El encuentro con Merle no sería en esta casa tampoco, sino en otra conocida como la Casa Azul y que se había comprado García Márquez antes de hacerse construir ésta, también sobre la misma avenida costera y con vista al Caribe. Fotográficamente era una casa hermosa porque resaltaba un azul muy fuerte desde afuera, desde la fachada, y también en sus interiores. Una casa antigua de la ciudad vieja, vacía de muebles: había un par de sillones y nada más. Nos contó que él quería una casa grande en Cartagena con vista al Caribe, pero que estas casas antiguas no eran muy funcionales porque el baño no estaba donde él quería que esté, otras cuestiones de ventanales, y aunque se trataba de una casa muy bonita, con un patio interior fantástico, nos aclaró: “Se la dejo a mis hijos porque nunca sentí esta casa como mía”. Fue un lugar maravilloso para hacer las fotos. Todo esto sucedía mientras manteníamos con él charlas informales de cosas muy cotidianas, muy mundanas, muy de todos los días, que era lo que nosotros estábamos buscando y que no esperábamos conseguir, porque habíamos convenido dos horas de una entrevista formal para el 8 de junio, y nada más, y sin embargo estaba dándonos un material inesperado. Él es periodista y sabía perfectamente que nos estaba dando un material muy rico. Era consciente de eso, y perfectamente consciente de que todas esas caminatas, encuentros, almuerzos y demás iban a terminar en el papel. Que lodo lo que dijera, hasta el último suspiro, iba a ser contado.

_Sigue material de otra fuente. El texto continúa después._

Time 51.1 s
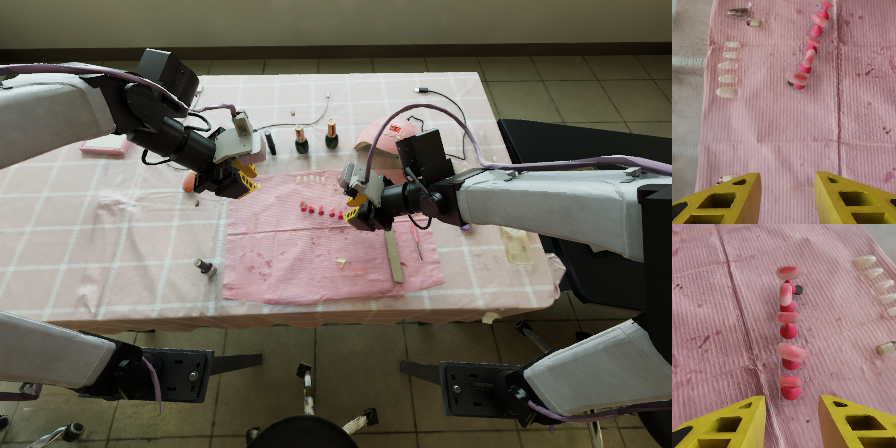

Finalmente, cuando llegó Merle, Gabo le dedicó como dos horas sólo para las fotos; posó, hizo todo lo que el fotógrafo le pedía y si no se tiró al piso fue porque no nos animamos a pedírselo. Cuando le preguntamos por sus gestos o sus tics, nos respondió: “Yo me vivo refregando los ojos todo el tiempo”, y de inmediato repetía el gesto para la cámara. Aparte se comunica mucho con las manos, es otro lenguaje paralelo y muy expresivo, y entonces repasaba todos esos ademanes para las fotos. Una maravilla.
Habíamos empezado a la una de la tarde y estuvimos como hasta las seis, siete, ya caía el sol cuando terminamos esa jornada, y quedamos que la entrevista la íbamos a hacer al día siguiente, a las tres de la tarde, en un departamentito suyo en El Laguito, un edificio que en Cartagena se conoce como “La máquina de escribir” por su forma escalonada y que daba la sensación de teclado de máquina de escribir.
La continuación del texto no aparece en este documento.